Correlation: Refers to a statistical association between two or more variables, meaning changes in one variable tend to be accompanied by changes in another (e.g., positive, negative, or no correlation). This association only reflects a trend in data and does not involve a causal relationship between variables.
Causation: Occurs when a change in one variable directly leads to a change in another, with a clear causal logic (e.g., "watering" directly causes "plant growth").
Core difference: Correlation describes the phenomenon of variables "changing together," while causation emphasizes the necessary relationship where "the cause leads to the effect."
2. Key Concepts
Correlation does not imply causation: Even if two variables have a strong correlation, it cannot be directly inferred that there is a causal relationship between them. There may be other factors (third variables) affecting both (e.g., "ice cream sales" and "drowning accidents" are positively correlated, but both are actually influenced by "rising temperatures").

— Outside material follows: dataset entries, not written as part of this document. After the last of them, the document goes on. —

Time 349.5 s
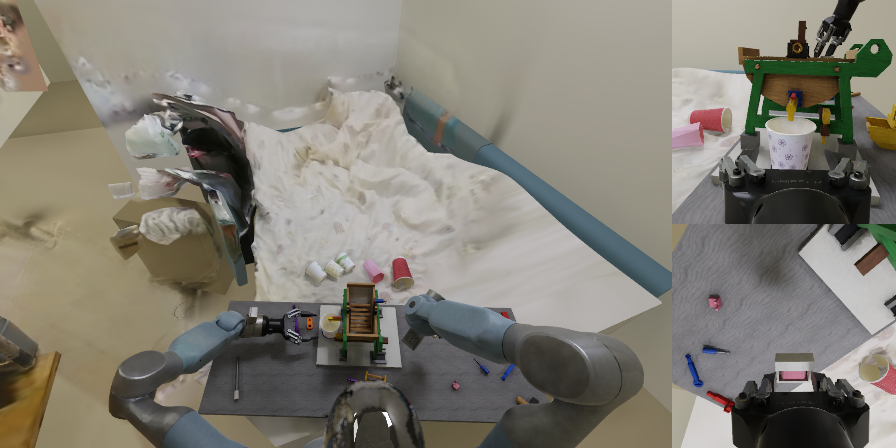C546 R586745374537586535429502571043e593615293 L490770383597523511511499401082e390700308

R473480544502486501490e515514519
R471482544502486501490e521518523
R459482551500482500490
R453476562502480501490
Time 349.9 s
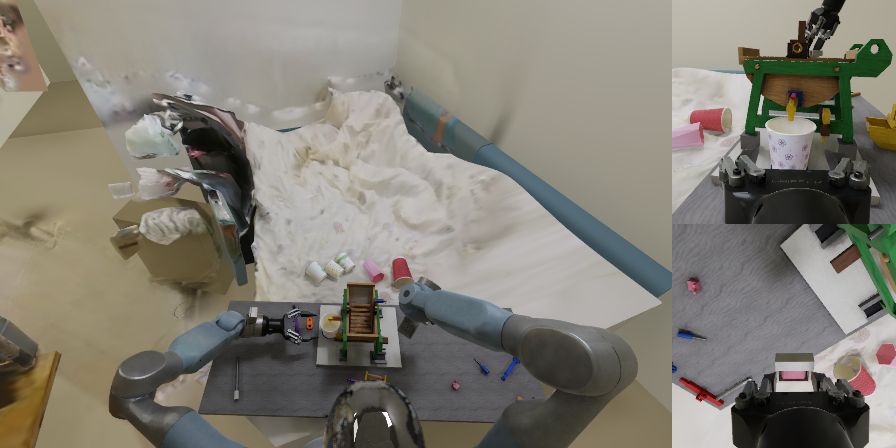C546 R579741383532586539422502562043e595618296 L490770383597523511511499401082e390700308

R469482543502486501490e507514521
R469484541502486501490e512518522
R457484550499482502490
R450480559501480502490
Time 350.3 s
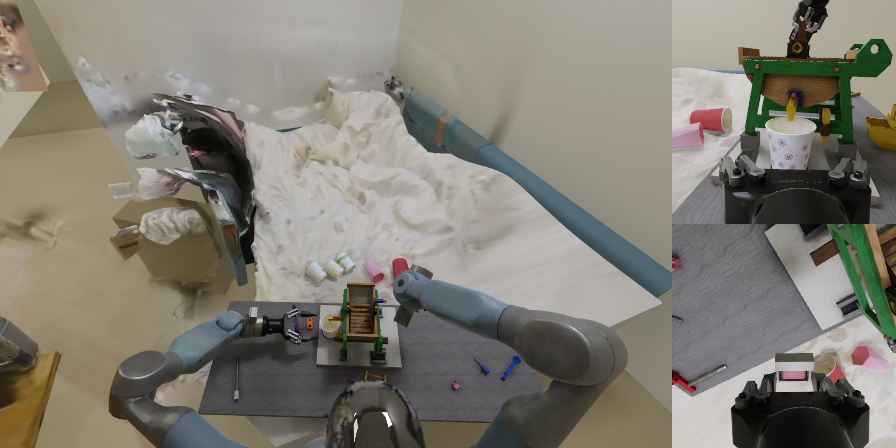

Conditions for verifying causation: Three conditions must be met—correlation between variables, the cause occurs before the effect, and other interfering factors are excluded (through experimental design or logical reasoning).
Common misunderstanding: It is easy to mistake correlation for causation, ignoring potential third variables or coincidental factors.
3. Examples
Easy
Correlation: "The number of students wearing sports shoes" is positively correlated with "average math test scores" (possibly because classes with active sports have a better overall learning atmosphere, but wearing sports shoes does not directly lead to higher scores).
Causation: "Memorizing 10 words every day" and "increasing vocabulary" (the act of memorizing words directly leads to an increase in vocabulary).
Medium
Correlation: "The number of streetlights in a city" is negatively correlated with "crime rate" (possibly because areas with more streetlights have more developed economies and better security measures, rather than streetlights directly reducing crime).
Causation: "Smoking" and "lung cancer incidence" (numerous studies have proven that harmful substances in cigarettes directly increase the risk of lung cancer).
Hard
Correlation: "Annual chocolate sales in a region" are positively correlated with "the number of Nobel Prize winners" (in fact, it may be because residents in economically developed regions have stronger consumption capacity and higher education levels; there is no causation between chocolate sales and the number of winners).
Causation: "Flu vaccination" and "decreased flu incidence" (vaccines directly reduce the probability of illness by stimulating immunity, verified by scientific experiments).
4. Problem-Solving Techniques
Identify correlation: Use tools such as scatter plots and correlation coefficients to determine whether there is an association between variables, and clarify the direction (positive/negative) and strength of the correlation.
Question causation: If a correlation is found, ask "Is there a reasonable causal mechanism?" and "Does the cause occur before the effect?"
Look for third variables: Analyze whether there are unconsidered factors affecting both variables (e.g., the third variable between "ice cream sales" and "drowning accidents" is "temperature").
Verify through experiments: For potential causal relationships, design controlled experiments (e.g., control other variables and observe whether the "effect" changes when only the "cause" variable is altered) to exclude interfering factors.